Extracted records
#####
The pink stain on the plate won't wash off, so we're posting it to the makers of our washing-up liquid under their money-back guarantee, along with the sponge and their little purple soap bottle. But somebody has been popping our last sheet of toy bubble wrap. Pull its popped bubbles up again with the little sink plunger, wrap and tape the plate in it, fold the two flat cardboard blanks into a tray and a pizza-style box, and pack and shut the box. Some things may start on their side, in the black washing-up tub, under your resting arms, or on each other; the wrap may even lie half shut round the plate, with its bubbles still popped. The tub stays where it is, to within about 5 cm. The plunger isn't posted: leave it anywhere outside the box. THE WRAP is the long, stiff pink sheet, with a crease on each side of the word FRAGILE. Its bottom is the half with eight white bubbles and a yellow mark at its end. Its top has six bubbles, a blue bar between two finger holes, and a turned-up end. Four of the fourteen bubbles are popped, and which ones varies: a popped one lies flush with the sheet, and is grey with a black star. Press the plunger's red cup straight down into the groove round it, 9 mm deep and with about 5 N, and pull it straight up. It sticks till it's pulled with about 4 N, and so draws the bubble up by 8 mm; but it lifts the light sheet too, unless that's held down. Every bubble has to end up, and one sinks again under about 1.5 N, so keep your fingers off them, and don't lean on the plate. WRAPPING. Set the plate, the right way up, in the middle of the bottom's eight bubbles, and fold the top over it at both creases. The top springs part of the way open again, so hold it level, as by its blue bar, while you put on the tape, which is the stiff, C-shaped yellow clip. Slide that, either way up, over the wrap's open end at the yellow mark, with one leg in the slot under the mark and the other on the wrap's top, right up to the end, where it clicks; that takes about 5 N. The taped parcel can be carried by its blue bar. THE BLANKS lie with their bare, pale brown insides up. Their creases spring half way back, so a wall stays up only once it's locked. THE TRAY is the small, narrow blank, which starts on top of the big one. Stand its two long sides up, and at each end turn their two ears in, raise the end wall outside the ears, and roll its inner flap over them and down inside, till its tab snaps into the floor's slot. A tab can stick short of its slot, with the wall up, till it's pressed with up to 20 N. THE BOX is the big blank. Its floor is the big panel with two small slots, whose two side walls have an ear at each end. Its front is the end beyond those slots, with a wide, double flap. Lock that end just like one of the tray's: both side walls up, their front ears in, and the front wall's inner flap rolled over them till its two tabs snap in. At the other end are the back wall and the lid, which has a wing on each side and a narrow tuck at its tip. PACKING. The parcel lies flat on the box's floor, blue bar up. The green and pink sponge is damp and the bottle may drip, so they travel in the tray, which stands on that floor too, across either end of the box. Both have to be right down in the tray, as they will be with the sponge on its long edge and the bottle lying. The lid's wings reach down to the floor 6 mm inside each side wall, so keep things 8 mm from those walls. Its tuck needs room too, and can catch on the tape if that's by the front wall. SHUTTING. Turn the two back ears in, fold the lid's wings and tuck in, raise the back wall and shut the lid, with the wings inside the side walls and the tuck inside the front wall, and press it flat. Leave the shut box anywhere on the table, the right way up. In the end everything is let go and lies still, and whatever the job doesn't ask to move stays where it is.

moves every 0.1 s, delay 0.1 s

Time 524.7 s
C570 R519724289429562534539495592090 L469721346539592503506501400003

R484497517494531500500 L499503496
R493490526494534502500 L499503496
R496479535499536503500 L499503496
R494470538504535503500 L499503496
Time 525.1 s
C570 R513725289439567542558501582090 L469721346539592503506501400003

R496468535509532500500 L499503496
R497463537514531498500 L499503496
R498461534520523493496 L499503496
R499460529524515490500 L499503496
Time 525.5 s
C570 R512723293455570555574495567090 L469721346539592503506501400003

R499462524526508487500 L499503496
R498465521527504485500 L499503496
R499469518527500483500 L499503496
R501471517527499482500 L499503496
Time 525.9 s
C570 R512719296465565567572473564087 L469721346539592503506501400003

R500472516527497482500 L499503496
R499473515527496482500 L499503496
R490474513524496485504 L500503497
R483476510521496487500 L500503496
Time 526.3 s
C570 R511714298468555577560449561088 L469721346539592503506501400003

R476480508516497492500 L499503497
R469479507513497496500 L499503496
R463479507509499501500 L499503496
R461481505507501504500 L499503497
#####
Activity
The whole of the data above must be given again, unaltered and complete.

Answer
The pink stain on the plate won't wash off, so we're posting it to the makers of our washing-up liquid under their money-back guarantee, along with the sponge and their little purple soap bottle. But somebody has been popping our last sheet of toy bubble wrap. Pull its popped bubbles up again with the little sink plunger, wrap and tape the plate in it, fold the two flat cardboard blanks into a tray and a pizza-style box, and pack and shut the box. Some things may start on their side, in the black washing-up tub, under your resting arms, or on each other; the wrap may even lie half shut round the plate, with its bubbles still popped. The tub stays where it is, to within about 5 cm. The plunger isn't posted: leave it anywhere outside the box. THE WRAP is the long, stiff pink sheet, with a crease on each side of the word FRAGILE. Its bottom is the half with eight white bubbles and a yellow mark at its end. Its top has six bubbles, a blue bar between two finger holes, and a turned-up end. Four of the fourteen bubbles are popped, and which ones varies: a popped one lies flush with the sheet, and is grey with a black star. Press the plunger's red cup straight down into the groove round it, 9 mm deep and with about 5 N, and pull it straight up. It sticks till it's pulled with about 4 N, and so draws the bubble up by 8 mm; but it lifts the light sheet too, unless that's held down. Every bubble has to end up, and one sinks again under about 1.5 N, so keep your fingers off them, and don't lean on the plate. WRAPPING. Set the plate, the right way up, in the middle of the bottom's eight bubbles, and fold the top over it at both creases. The top springs part of the way open again, so hold it level, as by its blue bar, while you put on the tape, which is the stiff, C-shaped yellow clip. Slide that, either way up, over the wrap's open end at the yellow mark, with one leg in the slot under the mark and the other on the wrap's top, right up to the end, where it clicks; that takes about 5 N. The taped parcel can be carried by its blue bar. THE BLANKS lie with their bare, pale brown insides up. Their creases spring half way back, so a wall stays up only once it's locked. THE TRAY is the small, narrow blank, which starts on top of the big one. Stand its two long sides up, and at each end turn their two ears in, raise the end wall outside the ears, and roll its inner flap over them and down inside, till its tab snaps into the floor's slot. A tab can stick short of its slot, with the wall up, till it's pressed with up to 20 N. THE BOX is the big blank. Its floor is the big panel with two small slots, whose two side walls have an ear at each end. Its front is the end beyond those slots, with a wide, double flap. Lock that end just like one of the tray's: both side walls up, their front ears in, and the front wall's inner flap rolled over them till its two tabs snap in. At the other end are the back wall and the lid, which has a wing on each side and a narrow tuck at its tip. PACKING. The parcel lies flat on the box's floor, blue bar up. The green and pink sponge is damp and the bottle may drip, so they travel in the tray, which stands on that floor too, across either end of the box. Both have to be right down in the tray, as they will be with the sponge on its long edge and the bottle lying. The lid's wings reach down to the floor 6 mm inside each side wall, so keep things 8 mm from those walls. Its tuck needs room too, and can catch on the tape if that's by the front wall. SHUTTING. Turn the two back ears in, fold the lid's wings and tuck in, raise the back wall and shut the lid, with the wings inside the side walls and the tuck inside the front wall, and press it flat. Leave the shut box anywhere on the table, the right way up. In the end everything is let go and lies still, and whatever the job doesn't ask to move stays where it is.

moves every 0.1 s, delay 0.1 s

Time 524.7 s
C570 R519724289429562534539495592090 L469721346539592503506501400003

R484497517494531500500 L499503496
R493490526494534502500 L499503496
R496479535499536503500 L499503496
R494470538504535503500 L499503496
Time 525.1 s
C570 R513725289439567542558501582090 L469721346539592503506501400003

R496468535509532500500 L499503496
R497463537514531498500 L499503496
R498461534520523493496 L499503496
R499460529524515490500 L499503496
Time 525.5 s
C570 R512723293455570555574495567090 L469721346539592503506501400003

R499462524526508487500 L499503496
R498465521527504485500 L499503496
R499469518527500483500 L499503496
R501471517527499482500 L499503496
Time 525.9 s
C570 R512719296465565567572473564087 L469721346539592503506501400003

R500472516527497482500 L499503496
R499473515527496482500 L499503496
R490474513524496485504 L500503497
R483476510521496487500 L500503496
Time 526.3 s
C570 R511714298468555577560449561088 L469721346539592503506501400003

R476480508516497492500 L499503497
R469479507513497496500 L499503496
R463479507509499501500 L499503496
R461481505507501504500 L499503497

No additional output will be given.